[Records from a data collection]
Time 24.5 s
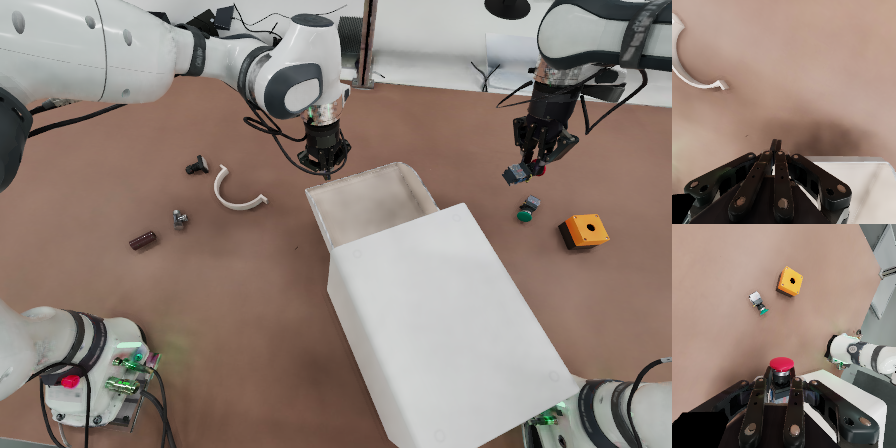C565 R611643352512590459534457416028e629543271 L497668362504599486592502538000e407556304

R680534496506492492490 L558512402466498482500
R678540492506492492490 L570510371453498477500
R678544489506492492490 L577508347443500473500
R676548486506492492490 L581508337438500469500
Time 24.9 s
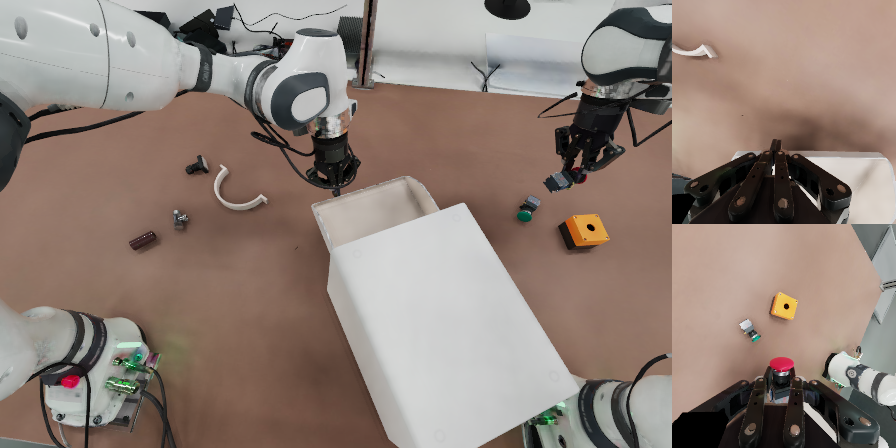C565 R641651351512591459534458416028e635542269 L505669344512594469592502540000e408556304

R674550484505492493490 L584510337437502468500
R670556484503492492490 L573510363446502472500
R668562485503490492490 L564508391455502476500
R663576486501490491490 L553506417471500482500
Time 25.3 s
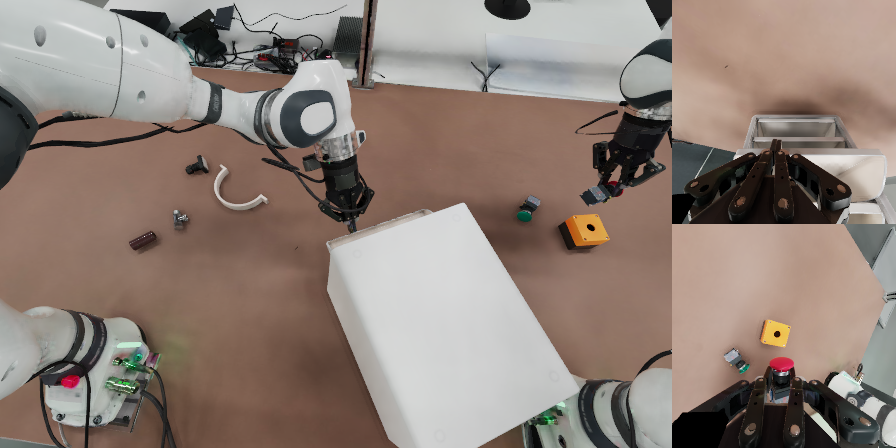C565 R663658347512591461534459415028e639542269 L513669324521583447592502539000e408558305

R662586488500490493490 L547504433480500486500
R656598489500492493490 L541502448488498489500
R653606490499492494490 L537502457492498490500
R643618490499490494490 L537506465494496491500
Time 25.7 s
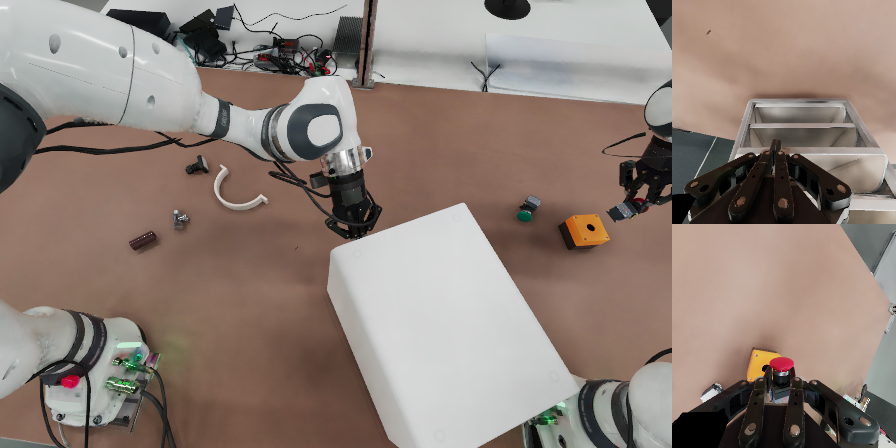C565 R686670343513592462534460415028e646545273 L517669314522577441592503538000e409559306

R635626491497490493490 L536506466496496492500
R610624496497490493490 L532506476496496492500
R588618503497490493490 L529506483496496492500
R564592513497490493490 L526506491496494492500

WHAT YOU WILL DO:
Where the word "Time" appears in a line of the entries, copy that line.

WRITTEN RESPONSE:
Time 24.5 s
Time 24.9 s
Time 25.3 s
Time 25.7 s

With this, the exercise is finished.